Los científicos brasileños Walter González, consultor de la NASA, y Antonio Formaggio, vicecoordinador de la División de Percepción Remota del Instituto Nacional de Investigaciones Espaciales, se refieren así a la armónica relación entre Ciencia y Religión:

«Estudios contemporáneos de cosmología y de física cuántica presentan pruebas de que existe un plan y un propósito bien definidos en el Universo, desde su origen hasta la aparición del hombre. Este plan, denominado "Principio Antrópico" ya ha sido tema de tesis de doctorado en universidades norteamericanas como Berkeley Harvard y Cornell, en los departamentos de Filosofía de la Ciencia».

«En un reciente debate organizado en el Museo de Ciencias Naturales de Washington, con la participación de más de 400 científicos de diversos países, los mundial mente prestigiosos Steve Weinberg (Premio Nobel de Física) y John Polkingorne (Profesor de Física y Decano de la Universidad de Cambridge) mostraron la importancia cada vez mayor en la ciencia de hoy del "Principio Antrópico" y, en un plano más general, de la relación entre Ciencia y Religión».

«Actualmente, diversos científicos de renombre mundial creen en un Dios personal y presentan la fe como una "forma de conocimiento" aún poco comprendida por el hombre, pero más abarcadora que el conocimiento racional, conforme cuenta el libro Dios y la Ciencia del famoso filósofo Jean Guitton y de los físicos Igor y Grichka Bogdanov». «Es bueno recordar que científicos de la talla del astrónomo A. Sandage y del Premio Nobel de Física C. Townes, así como varios otros, se unen en su fe religiosa a científicos de otros tiempos, como pueden ser Newton, Ampere, Gauss, Joule, Kelvin, Edison, Marconi, Fleming, Pasteur, Planck, Einstein y muchos otros más».

«Finalmente, es oportuno traer a colación el pensamiento de Jean Guitton, uno de los grandes filósofos de nuestros días: "Poca ciencia aparta de Dios, mientras que mucha ciencia acerca a Dios"», Precisamente Einstein, que ganó el título de Hombre del Siglo XX, el mayor científico de nuestra época, se indigna, ante aquellos que se empeñan en volver incompatibles Ciencia y Fe: «El hombre que establece los principios de determinada teoría, supone en el mundo un orden de grado elevado.

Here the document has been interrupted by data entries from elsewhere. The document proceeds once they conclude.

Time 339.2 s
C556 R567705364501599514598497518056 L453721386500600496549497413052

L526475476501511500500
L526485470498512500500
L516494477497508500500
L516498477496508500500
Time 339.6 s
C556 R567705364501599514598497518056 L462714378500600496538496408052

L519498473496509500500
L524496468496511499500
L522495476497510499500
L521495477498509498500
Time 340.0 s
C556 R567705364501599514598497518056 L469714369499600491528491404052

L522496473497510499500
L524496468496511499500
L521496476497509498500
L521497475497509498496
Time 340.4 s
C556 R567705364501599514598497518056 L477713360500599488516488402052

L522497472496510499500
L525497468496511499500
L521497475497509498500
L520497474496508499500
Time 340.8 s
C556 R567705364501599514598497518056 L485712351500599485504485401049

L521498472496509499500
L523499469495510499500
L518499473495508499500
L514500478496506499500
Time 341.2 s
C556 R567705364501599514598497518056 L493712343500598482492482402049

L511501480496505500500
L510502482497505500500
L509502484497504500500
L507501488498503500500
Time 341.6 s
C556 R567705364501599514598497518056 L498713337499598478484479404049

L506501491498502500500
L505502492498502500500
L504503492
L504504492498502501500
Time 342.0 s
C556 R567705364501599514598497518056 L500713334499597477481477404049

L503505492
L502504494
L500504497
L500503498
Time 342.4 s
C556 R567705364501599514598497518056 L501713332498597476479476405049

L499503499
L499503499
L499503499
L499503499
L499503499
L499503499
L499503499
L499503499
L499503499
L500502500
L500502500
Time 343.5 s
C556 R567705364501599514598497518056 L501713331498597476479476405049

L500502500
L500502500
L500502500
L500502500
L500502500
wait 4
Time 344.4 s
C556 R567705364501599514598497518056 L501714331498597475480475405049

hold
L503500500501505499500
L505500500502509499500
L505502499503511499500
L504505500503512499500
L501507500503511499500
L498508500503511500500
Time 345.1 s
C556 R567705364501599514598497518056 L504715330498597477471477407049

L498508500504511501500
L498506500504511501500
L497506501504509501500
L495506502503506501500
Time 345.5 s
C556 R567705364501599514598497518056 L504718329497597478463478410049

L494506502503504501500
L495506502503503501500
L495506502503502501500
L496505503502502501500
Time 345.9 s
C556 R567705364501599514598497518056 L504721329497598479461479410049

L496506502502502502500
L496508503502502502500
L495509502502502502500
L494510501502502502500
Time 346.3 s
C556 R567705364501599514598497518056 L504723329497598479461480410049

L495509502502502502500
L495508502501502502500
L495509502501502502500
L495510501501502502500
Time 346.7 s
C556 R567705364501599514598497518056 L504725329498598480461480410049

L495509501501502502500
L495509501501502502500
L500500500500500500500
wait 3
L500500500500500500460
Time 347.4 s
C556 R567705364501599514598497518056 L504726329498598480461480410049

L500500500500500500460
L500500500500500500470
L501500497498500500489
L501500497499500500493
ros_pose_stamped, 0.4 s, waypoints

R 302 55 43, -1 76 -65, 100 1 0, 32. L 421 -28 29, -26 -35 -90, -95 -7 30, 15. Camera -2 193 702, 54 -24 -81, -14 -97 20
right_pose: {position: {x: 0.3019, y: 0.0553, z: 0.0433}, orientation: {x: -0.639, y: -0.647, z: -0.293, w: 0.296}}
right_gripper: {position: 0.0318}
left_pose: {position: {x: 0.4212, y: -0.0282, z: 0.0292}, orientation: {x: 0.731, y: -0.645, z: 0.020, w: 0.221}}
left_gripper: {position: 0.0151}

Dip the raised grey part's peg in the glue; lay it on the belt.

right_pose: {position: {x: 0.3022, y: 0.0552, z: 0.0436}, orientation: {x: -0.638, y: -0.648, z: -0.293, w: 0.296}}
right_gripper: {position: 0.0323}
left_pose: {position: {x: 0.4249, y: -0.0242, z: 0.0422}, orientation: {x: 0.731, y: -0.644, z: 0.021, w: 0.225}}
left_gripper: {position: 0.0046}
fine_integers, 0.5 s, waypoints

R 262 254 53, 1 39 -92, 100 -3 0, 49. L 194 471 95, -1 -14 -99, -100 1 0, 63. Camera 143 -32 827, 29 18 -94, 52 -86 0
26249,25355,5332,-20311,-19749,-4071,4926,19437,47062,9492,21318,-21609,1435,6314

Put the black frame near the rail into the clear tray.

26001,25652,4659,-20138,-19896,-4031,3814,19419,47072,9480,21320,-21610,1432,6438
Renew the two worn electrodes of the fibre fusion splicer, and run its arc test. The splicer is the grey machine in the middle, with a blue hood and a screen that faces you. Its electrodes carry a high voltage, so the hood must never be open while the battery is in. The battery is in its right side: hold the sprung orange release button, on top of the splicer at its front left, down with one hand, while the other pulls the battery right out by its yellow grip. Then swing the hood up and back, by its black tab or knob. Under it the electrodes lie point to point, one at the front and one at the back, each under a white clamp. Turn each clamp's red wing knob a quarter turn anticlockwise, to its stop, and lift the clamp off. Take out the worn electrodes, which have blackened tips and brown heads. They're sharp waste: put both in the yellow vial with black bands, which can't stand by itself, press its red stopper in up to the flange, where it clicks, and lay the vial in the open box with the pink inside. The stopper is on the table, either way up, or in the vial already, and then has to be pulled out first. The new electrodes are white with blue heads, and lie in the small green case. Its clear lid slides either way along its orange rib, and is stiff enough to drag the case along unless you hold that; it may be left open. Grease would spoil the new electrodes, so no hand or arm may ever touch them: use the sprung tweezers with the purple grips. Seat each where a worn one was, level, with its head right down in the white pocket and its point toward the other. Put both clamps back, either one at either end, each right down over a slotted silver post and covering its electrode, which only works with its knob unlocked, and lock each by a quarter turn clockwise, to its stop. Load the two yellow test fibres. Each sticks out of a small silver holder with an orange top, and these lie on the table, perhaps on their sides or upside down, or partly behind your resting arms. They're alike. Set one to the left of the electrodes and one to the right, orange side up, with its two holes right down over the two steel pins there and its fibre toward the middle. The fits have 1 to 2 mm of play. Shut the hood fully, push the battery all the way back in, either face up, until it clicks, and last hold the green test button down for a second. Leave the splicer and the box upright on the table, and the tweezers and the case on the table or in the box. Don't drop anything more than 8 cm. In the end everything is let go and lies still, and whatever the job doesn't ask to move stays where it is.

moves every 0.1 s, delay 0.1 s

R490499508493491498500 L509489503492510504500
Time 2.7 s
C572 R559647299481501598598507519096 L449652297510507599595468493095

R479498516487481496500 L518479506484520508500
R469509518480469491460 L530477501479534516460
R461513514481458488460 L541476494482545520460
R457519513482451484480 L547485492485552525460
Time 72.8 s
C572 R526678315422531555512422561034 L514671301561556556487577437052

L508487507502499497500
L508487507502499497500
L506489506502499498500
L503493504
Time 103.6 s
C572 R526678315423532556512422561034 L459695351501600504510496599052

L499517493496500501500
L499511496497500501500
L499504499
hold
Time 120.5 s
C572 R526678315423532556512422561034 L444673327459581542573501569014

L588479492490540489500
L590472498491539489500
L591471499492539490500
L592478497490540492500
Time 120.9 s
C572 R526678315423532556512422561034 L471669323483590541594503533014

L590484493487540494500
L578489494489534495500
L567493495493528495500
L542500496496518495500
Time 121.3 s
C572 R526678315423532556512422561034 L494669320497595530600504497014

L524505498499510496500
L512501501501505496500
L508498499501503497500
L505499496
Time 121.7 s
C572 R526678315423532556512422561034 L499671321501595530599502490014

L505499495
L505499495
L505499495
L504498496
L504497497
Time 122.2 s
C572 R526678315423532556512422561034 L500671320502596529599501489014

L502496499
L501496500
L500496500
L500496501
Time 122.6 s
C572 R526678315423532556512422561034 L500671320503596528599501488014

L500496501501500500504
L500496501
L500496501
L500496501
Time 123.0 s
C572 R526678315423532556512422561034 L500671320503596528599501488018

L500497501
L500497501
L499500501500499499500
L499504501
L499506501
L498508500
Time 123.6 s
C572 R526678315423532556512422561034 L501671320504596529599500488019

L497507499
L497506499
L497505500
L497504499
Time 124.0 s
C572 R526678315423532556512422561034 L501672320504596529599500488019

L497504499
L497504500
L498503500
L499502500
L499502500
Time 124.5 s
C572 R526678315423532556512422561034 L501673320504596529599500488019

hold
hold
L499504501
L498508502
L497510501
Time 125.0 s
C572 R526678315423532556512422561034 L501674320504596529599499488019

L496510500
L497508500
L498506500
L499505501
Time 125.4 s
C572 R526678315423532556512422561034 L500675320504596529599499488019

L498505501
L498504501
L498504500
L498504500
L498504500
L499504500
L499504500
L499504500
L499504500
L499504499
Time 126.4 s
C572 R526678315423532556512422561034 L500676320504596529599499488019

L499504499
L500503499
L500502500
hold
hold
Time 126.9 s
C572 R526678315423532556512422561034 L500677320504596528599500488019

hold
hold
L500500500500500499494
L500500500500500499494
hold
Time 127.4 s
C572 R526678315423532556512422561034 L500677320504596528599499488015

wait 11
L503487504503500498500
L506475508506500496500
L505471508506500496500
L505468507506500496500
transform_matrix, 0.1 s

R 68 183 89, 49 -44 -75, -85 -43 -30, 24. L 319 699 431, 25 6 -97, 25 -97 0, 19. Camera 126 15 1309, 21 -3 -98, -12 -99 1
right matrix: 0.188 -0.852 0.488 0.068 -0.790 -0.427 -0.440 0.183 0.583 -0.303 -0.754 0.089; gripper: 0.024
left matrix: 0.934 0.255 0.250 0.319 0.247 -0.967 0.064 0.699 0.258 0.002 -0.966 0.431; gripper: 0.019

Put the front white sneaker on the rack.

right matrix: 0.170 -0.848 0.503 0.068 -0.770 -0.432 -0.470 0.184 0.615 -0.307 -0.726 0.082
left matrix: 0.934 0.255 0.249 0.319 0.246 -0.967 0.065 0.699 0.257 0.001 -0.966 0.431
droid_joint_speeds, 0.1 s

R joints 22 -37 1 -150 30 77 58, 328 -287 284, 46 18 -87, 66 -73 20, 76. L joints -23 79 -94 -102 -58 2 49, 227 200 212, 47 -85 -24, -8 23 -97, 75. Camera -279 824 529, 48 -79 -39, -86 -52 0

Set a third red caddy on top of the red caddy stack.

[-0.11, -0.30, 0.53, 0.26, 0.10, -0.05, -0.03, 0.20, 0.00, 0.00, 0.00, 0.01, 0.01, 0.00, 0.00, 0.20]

Esta convicción se confirma más y más con el desarrollo de nuestros conocimientos. Aquí está el punto débil de los positivistas y ateos profesionales que se sienten felices porque tienen conciencia no solo de tener, y muy exitosamente, el mundo privado de dioses, sino también de tenerlo despojado de milagros».Ante la imposibilidad de explicar la existencia del universo por puro azar, Voltaire, no sin sarcasmo, decía: «Llenen un saco de polvo, y échenlo en un tonel: agiten luego con fuerza por mucho tiempo y verán salir de ahí dentro cuadros, violines, jarrones con flores y conejos». Víctor Hugo definía el azar como «un plato hecho por listillos para que lo coman los bobos.